The world of podcasting can be an overwhelming one. There are so many series out there that it’s hard to know where to begin your listening journey.

But once you’ve started listening, you’re bound to get hooked – there are just so many exciting shows out there. And before you know it, you could be looking to launch your very own podcast yourself!

Read on for our quick guide to podcasting, covering the best apps, the most popular genres, insurance for a mobile phone and much more.


Podcasts – an introduction

A podcast is a series of on-demand audio programmes, predominantly spoken word rather than music-based. Its name is a portmanteau of “iPod” and “broadcast”.

Listeners can subscribe to a podcast series, usually for free, and get notifications when a new episode is available.

Just as with radio and TV programmes, there are podcasts on every topic you can think of, from news to entertainment to the weird and wonderful.

Unlike radio and TV, though, just about anybody can make a podcast. While some are professionally recorded and edited, others are more amateur – though often no less interesting and enjoyable. Many podcast hosting services are free, making it quite simple to launch your own podcast.

Podcasts have been around since 2004. If you’ve yet to join in the trend, you’ve got some catching up to do: worldwide, there are now 900,000 podcasts comprising 30 million episodes!

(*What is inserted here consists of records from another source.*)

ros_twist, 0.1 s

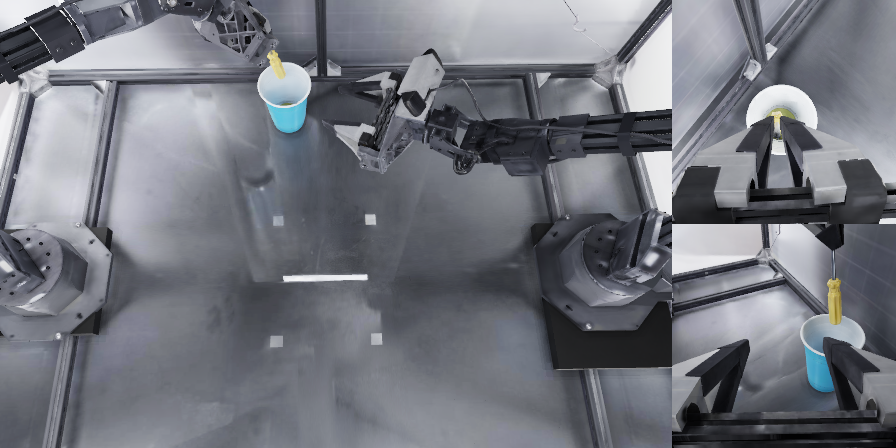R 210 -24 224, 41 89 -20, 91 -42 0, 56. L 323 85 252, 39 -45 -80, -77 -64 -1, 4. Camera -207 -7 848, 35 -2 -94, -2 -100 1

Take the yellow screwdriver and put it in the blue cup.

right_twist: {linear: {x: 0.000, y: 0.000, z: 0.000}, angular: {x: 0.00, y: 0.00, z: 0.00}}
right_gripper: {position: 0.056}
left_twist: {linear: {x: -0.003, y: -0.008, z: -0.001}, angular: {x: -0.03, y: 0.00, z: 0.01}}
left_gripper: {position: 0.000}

While podcasts have long had a healthy audience, there’s been an explosion of interest in recent years. According to Ofcom, around 7.1 million people now tune in to podcasts each week in the UK. Half that number only began listening in the past two years.

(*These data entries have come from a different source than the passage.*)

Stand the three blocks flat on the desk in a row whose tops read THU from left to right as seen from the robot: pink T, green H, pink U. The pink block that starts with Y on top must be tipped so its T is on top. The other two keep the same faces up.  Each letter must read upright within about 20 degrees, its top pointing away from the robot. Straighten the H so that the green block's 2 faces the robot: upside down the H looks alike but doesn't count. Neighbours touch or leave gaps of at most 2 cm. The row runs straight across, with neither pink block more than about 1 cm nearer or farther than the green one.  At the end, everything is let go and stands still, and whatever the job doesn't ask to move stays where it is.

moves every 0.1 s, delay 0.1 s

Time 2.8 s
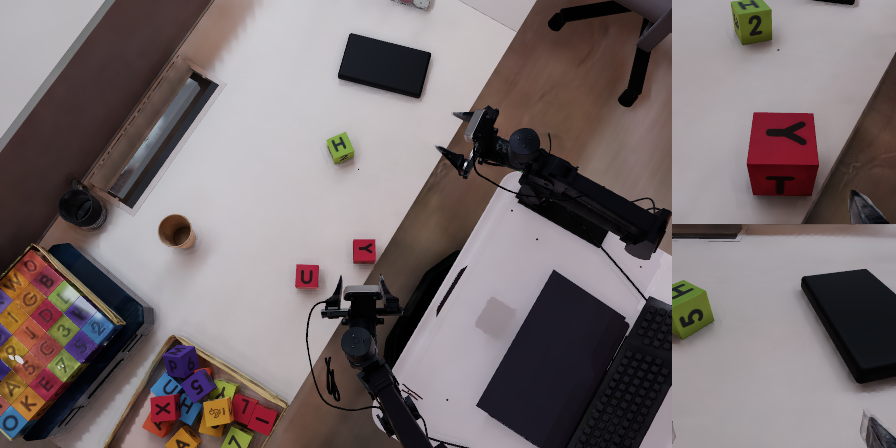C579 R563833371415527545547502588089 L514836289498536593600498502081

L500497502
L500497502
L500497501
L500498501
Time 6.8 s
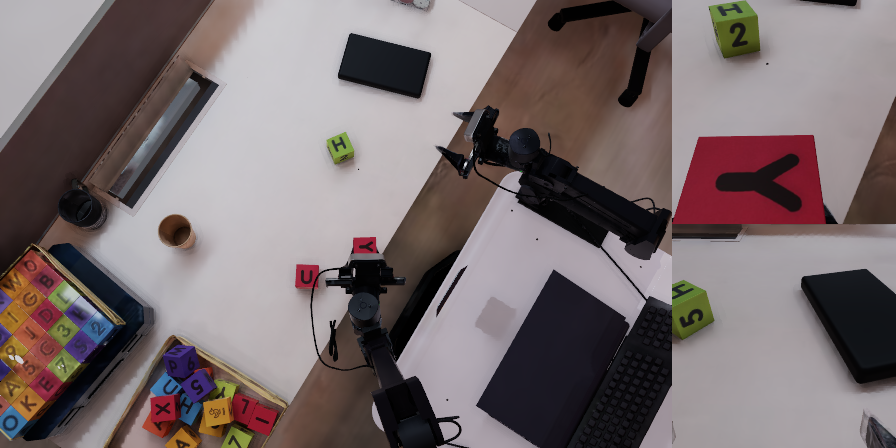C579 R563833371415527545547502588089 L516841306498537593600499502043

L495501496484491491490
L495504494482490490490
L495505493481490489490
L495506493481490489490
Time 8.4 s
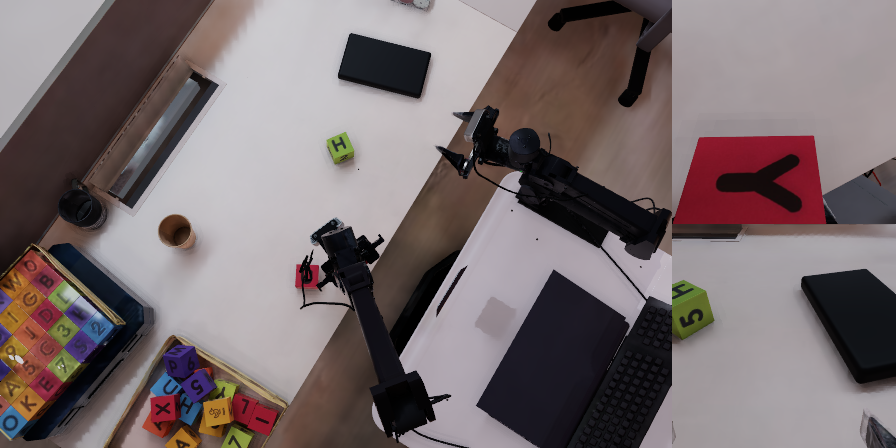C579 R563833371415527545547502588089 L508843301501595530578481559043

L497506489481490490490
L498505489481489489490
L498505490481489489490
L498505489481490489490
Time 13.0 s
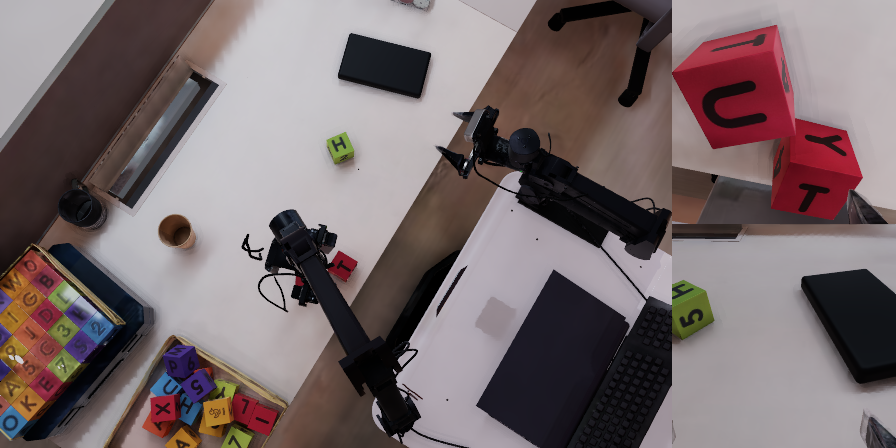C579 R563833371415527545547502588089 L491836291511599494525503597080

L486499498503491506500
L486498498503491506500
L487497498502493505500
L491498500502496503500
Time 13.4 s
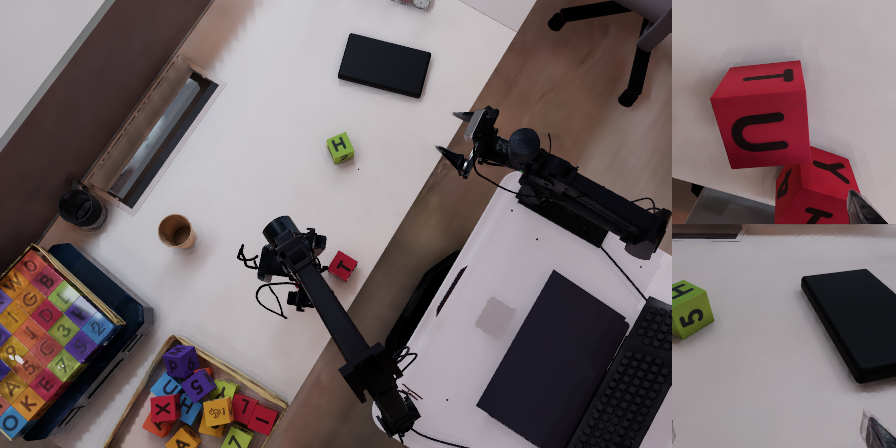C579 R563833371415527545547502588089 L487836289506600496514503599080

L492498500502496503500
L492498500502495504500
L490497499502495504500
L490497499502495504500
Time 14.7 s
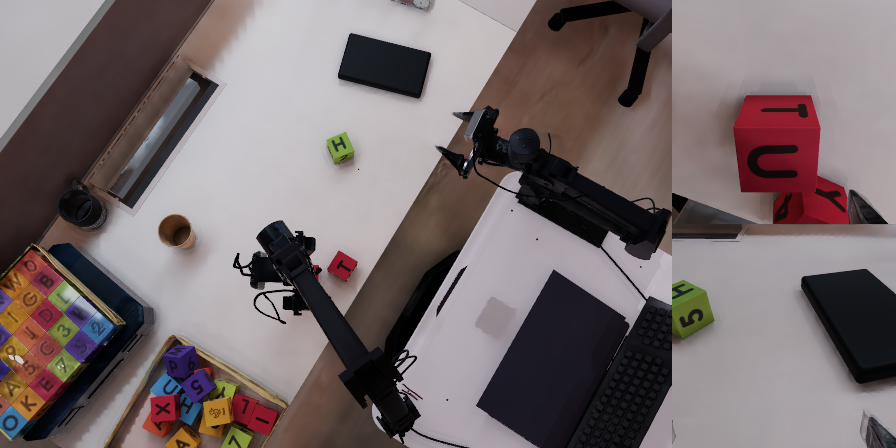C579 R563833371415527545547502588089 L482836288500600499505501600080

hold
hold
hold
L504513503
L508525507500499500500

Those astronomical listening figures have been largely driven by the increasing popularity of smart speakers and high-spec smartphones.

Yes, podcasts are something else to add to the list of amazing things you can do with your smartphone. Make sure yours is covered by insuring your mobile phone.

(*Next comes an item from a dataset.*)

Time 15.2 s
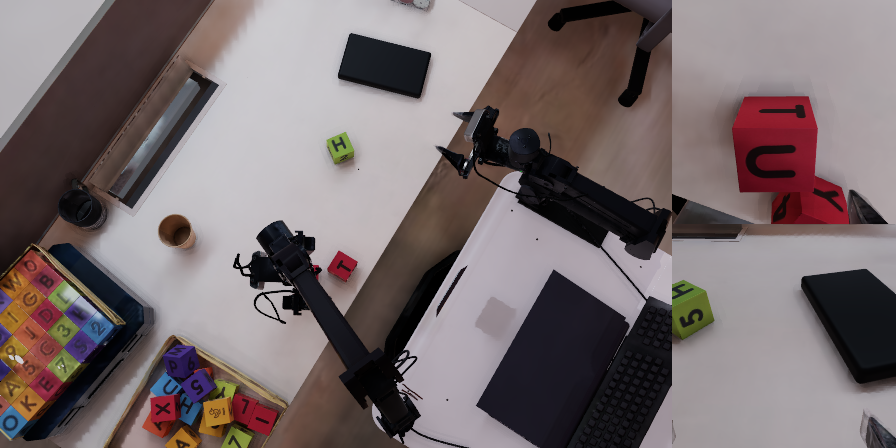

A microphone set up for a podcast recording session

What’s the difference between a radio show and a podcast?

Traditionally, radio shows are broadcast via air waves using radio frequency. Podcasts, on the other hand, are distributed via the internet.

Therefore, from a listener’s point of view, to hear to a radio broadcast, you need a device that can receive radio waves. For podcasts, you need any gadget that can access the internet. Many devices can do both – remember to get yours covered with mobile phone cover.

Another key difference is that radio programmes are broadcast live, whereas podcasts are on demand.

However, the distinction between podcasts and radio programmes is blurred. For a start, there’s such a thing as internet radio, which can also be called webcasting: it uses the internet for broadcasting, rather than radio waves.

And most radio programmes now are repackaged after broadcast as podcasts, to enable people to listen at a time and place that suits them.

The BBC has the highest reach of all podcast services in the UK, with three-quarters of people surveyed by Ofcom having listened to a BBC radio podcast. Ofcom’s survey also found that 37% of people have listened to a radio programme for the first time after discovering it through its podcast.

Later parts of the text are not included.